ハイチュウの成功とアメリカ市場進出の挑戦
アメリカのビジネスは今

日本からアメリカへと事業を拡大したMorinaga Amerca,Inc.のCEOを務める河辺輝宏さんに、アメリカ市場におけるスナック菓子の新ブランド普及に挑む意義と課題についてお話を伺った。

アメリカ市場進出

森永製菓は2008年、ハイチュウを中心にアメリカ市場へ本格的に進出しました。もともとハワイで販売されており、その独特な食感と多様なフレーバーが地元の人々に受け入れられました。ハイチュウはセブンイレブンやサムズクラブで好調に売れ、その成功をもとに、西海岸から全米へと販路を拡大しました。現在ではハイチュウは約80%のカバー率を達成しています。アメリカでは、特に17歳以上の層に人気があり、日本のターゲット層とは異なります。しかしその違いを理解し、対応しながら地道な販促とブランディングにより、アメリカの代表的なスーパーマケットであるウォルマートやコストコでも取り扱われるようになりました。
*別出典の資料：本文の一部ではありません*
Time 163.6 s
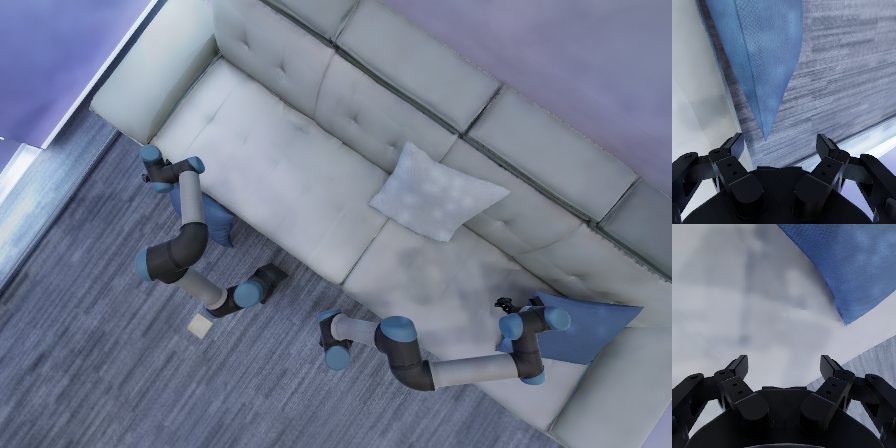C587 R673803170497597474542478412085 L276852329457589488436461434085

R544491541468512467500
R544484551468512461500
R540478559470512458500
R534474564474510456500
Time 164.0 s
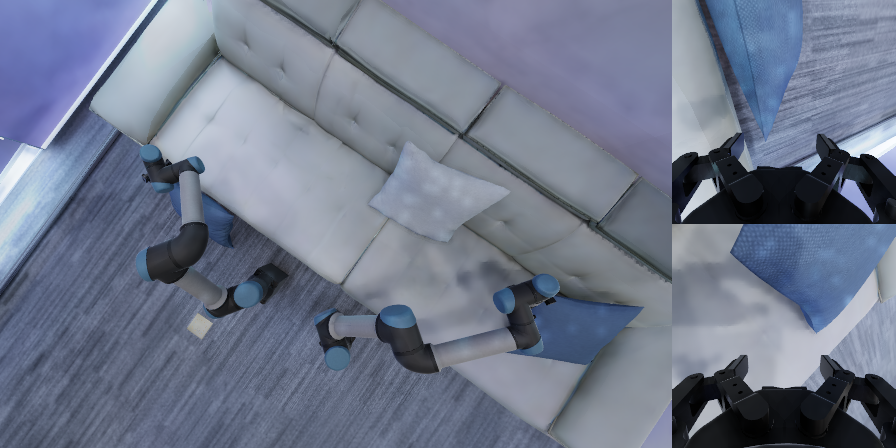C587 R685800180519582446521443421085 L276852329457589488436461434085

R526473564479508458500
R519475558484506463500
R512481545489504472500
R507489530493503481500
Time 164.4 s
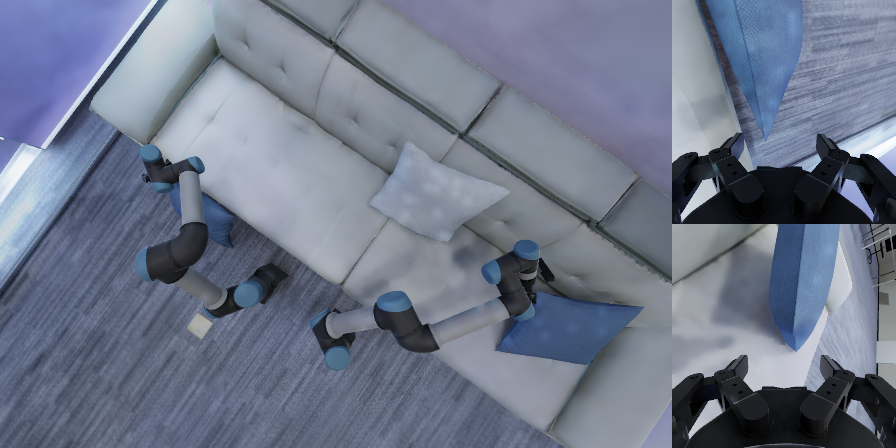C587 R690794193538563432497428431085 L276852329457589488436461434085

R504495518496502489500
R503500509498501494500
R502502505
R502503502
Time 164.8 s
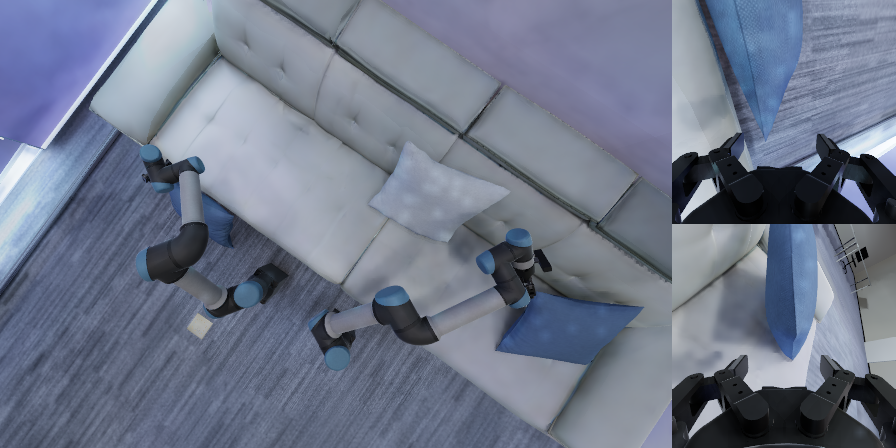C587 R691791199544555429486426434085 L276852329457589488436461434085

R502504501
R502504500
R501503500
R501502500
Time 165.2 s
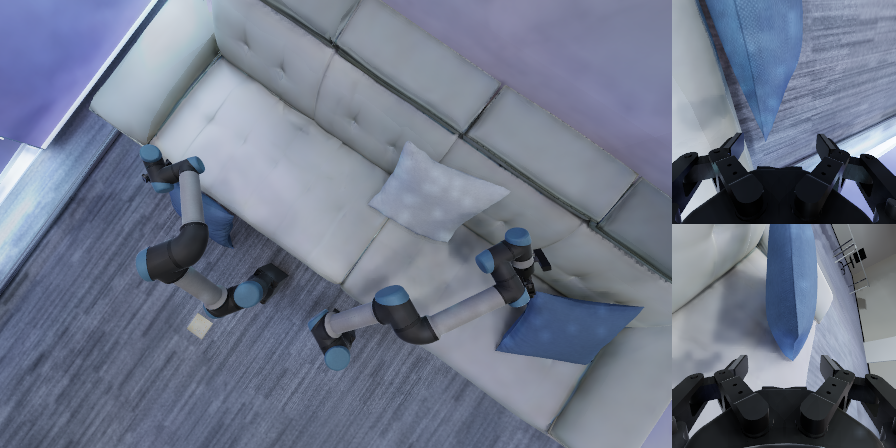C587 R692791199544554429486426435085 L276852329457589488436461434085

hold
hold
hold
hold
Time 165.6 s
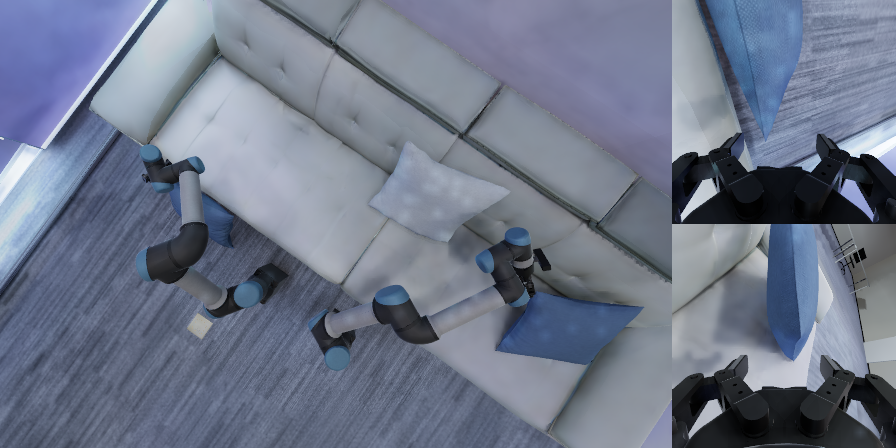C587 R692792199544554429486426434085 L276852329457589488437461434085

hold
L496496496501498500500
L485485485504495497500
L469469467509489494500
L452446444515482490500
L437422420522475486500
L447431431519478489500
2023年6月にNew York ,Manhattanで4日間限定でオープンしたHI -CHEWのPOP UP STOREの様子。

新製品Chargelの挑戦

2022年には、新たなジェルドリンク「Chargel」を発売。日本で「森永inゼリー」として親しまれているこの製品は、アメリカではまだ馴染みのないカテゴリーにあたります。しかし、その独特の特性を活かし、マラソンや自転車競技のイベントでのサンプリング活動を通じて徐々に浸透しています。また、eコマースでも販売が伸びており、今後リーディングカンパニーを目指してさらなる展開を計画しています。
森永製菓は、ハイチュウを通じてアメリカ市場に確固たる地位を築きつつあり、今後も「Chargel」を含む新たな製品でさらなる成長を目指し、リーディングカンパニーとしても地位を確立していきます。

米国ハイチュウのブランドマスコット”Chewbie”がMorinagaAmerica,Inc.に仲間入り。Chewbieがハイチュウの持つ楽しさをお客様に発信。

アメリカ市場の課題

アメリカでビジネスを展開する際の課題として、文化や消費者の価値観の違いだと思います。
日本製品の品質は素晴らしいものの、その繊細さや特異性がアメリカの消費者にとっては必ずしも理解されないことがあります。
日本人とアメリカ人の商品の受け止める感覚が全く違うので、海外仕様に変えていくことが、今後いろいろな会社、企業、経済が発展していく一つの鍵になると思うけれど、やはり難しいものだと思う。

アメリカ進出アドバイス

日本企業がアメリカ進出で成功するためには、「辛抱強く続けること」と「現地の消費者の声に耳を傾けること」が重要です。日本は国内市場に依存しがちですが、グローバル視点と現地適応のバランスが求められます。特に食品業界では、日本の強みや企業の歴史・哲学を現地にしっかり伝え、発想はグローバルに持って、ローカルに根ざした活動が成功の鍵です。

プロフィール

Morinaga America, Inc.
河辺輝宏
1991年 森永製菓株式会社に入社。日本でセールスを経験し、本社で国内と海外の営業担当として勤務。海外勤務は、2010年以降シンガポール、アメリカ(カリフォルニア)、インドネシア、タイを経て、2022年1月から2度目のアメリカ勤務として、Morinaga America Inc. のPresident CEO就任。2023年から米国事業総代表として現在に至る。